The turnout for When You're Strange at SkyCity last night was a sure sign that Jim Morrison, the leonine front man of The Doors is gone but not forgotten.
It's been a while since I lived in houses where Riders On The Storm would rattle the dodgy piles on sunnySaturday afternoons. And it presumably never happened at all for the folks at SkyCity. I accosted an usher just after the lights went down and asked her to ask the projectionist to make sure he turned it up. "Oh, don't worry," she said. "Trust me. He will." She went past me later and gave me an inquiring thumbs-up. I didn't have the heart to tell her the volume reminded me of church socials.
It was good to see Morrison in full cry, though it didn't happen much. A lot of the footage had overlaid sound from other songs - watch the lips - and you just longed for the chance to settle back and enjoy one song, uninterrupted and uncut.
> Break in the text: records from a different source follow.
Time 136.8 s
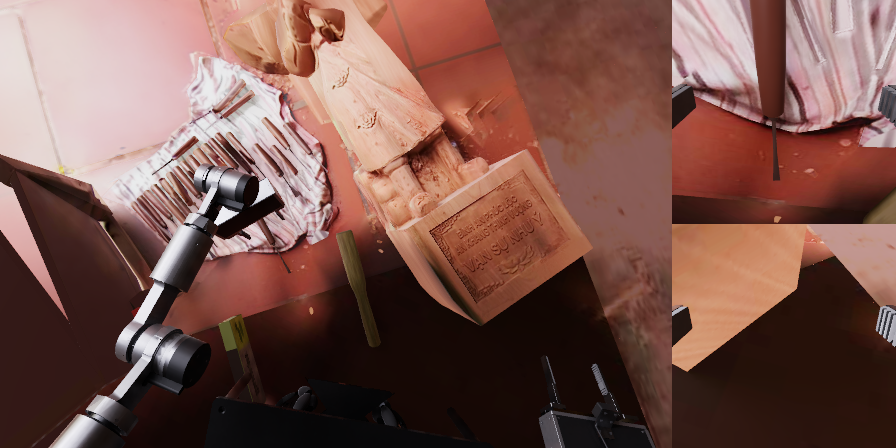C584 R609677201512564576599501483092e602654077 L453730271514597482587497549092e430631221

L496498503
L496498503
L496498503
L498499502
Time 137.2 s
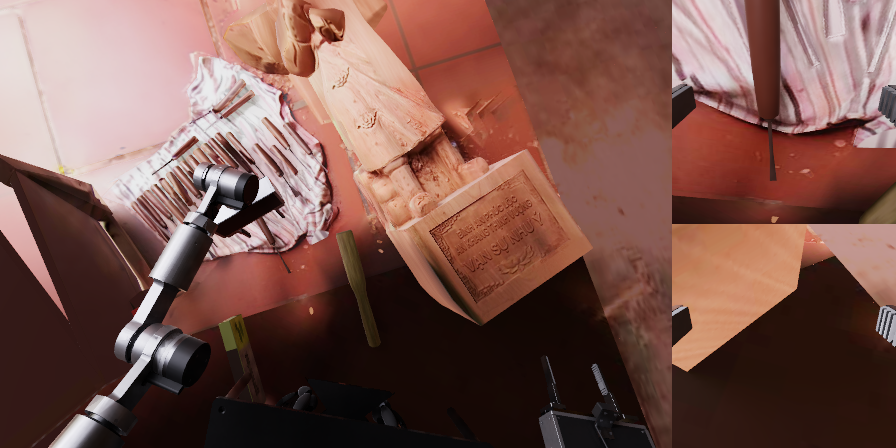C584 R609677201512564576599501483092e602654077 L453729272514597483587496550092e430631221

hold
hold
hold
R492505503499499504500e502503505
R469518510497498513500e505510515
It was good to be reminded of so much stuff that I'd forgotten: that The Doors never had a bassist; that Morrison loved hanging out on Pere Lachaise, the Paris cemetery where he is now interred along with a roll call of other artistic luminaries; and how, when The Doors performed, half a dozen uniformed cops would prowl the stage grabbing punters who tried to reach Morrison and hurling them back into the crowd like sacks of rubbish.
As a film, When You're Strange is something of a disappointment. Johnny Depp's very intrusive voiceover narration is both sententious and banal ("You can't burn out unless you're on fire," indeed). But it was good to see Jim at his best and worst and wonder whether there was any difference.